El pasado mañana era cosa de otros, ahora es temido por todos, inexorable. No estará exento de espantos; el cambio climático arreará fuerte. Por eso, es urgente prever una renta mínima básica, como un derecho humano. Cada euro o dólar que se invierta ahora mismo traerá algo de legitimación del concierto colectivo, el único que asegura el futuro, si es que existe tal cual lo imaginamos. Cada euro entrará en la cadena mercantil viajando tras dar muchas vueltas a no se sabe dónde -puede que una buena parte hacia los acaparadores- pero al menos habrá librado en algún momento de la penuria particular. Parece indudable que una sociedad que tiene mal repartida la riqueza no solucionará mañana las sucesivas crisis que le van a llegar. Hemos oído comentar que los países septentrionales europeos -que ya no son lo que eran por cierto- pasarán menos males que los demás porque las desigualdades no son tan grandes. Algo similar se dice de Nueva Zelanda, algunas de cuyas últimas prevenciones están en las antípodas de las de aquí. Lo que sería bueno, conveniente incluso para los privilegiados pues de otra manera se les estropea el negocio, es que se articulase un pacto social, intergeneracional, marcadamente ambiental.

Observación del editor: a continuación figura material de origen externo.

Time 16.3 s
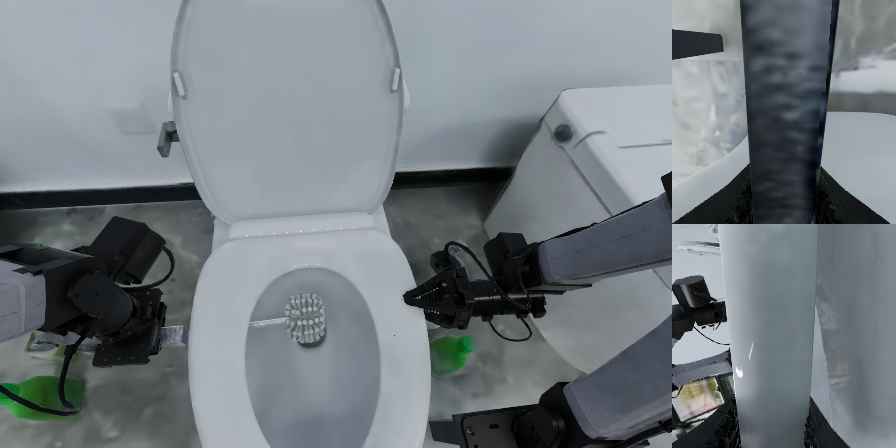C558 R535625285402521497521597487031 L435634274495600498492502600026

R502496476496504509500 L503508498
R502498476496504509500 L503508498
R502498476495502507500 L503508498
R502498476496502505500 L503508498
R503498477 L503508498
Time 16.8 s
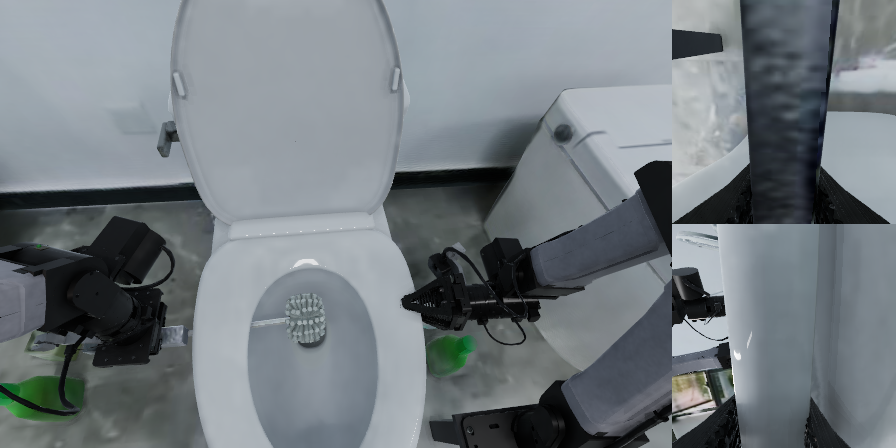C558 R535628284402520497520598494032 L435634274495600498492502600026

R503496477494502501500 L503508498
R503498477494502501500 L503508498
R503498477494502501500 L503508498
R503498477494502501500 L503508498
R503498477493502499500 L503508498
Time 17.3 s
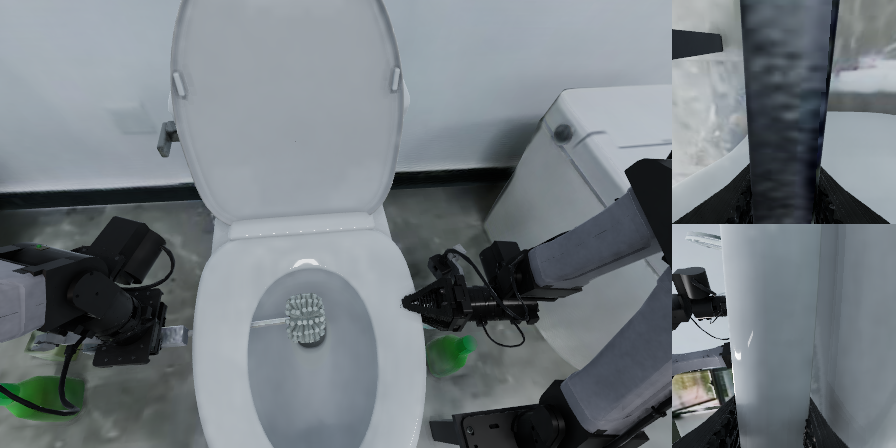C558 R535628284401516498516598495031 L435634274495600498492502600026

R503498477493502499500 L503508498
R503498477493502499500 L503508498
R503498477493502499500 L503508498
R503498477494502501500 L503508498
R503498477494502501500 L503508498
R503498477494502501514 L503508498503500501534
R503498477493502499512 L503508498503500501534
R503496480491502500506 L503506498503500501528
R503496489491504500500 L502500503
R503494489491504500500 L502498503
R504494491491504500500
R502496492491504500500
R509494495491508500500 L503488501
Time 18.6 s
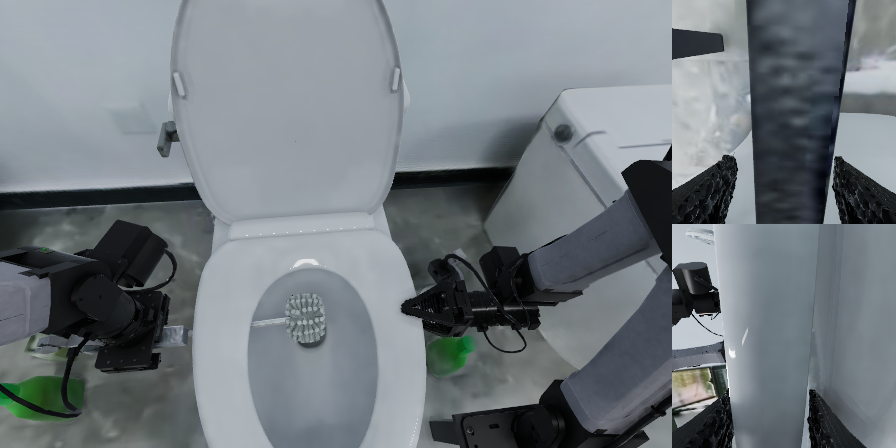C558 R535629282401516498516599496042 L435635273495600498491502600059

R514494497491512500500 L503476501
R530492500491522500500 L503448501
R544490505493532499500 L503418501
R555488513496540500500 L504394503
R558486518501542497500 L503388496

Pasado mañana no será como anteayer. Acaso tenga una liturgia propia. ¿Quién sabe? En ocasiones, cuando la mente se adorna de ilusiones se aclara un poco, aunque mantiene veladuras. En esos momentos, imagina proyectos y esperanzas. Los compartimos con quienes tenemos cerca para acrecentarlos; los enviamos vía Internet, a cuanta más gente mejor. Aunque el ejercicio sea efímero nos reconforta, volvemos a mirar bien el calendario, con cautela, eso sí. En el tiempo prolongado de los días monótonos nos llegan imágenes de cierta esperanza. En España, las lanzan batallas personales superadas o gente con ropaje sanitario, y de otros colores. Las emociones que transmiten nos evocan una pasado mañana un poco menos agresivo. Es de esperar que toda esa gente tenga pocas dudas de que hace falta un nuevo contrato social, más centrado en las personas, más acogedor con los más vulnerables, menos obstruido por los múltiples egoísmos de los partidos políticos. Portugal en el horizonte, por si no queremos mirar muy lejos.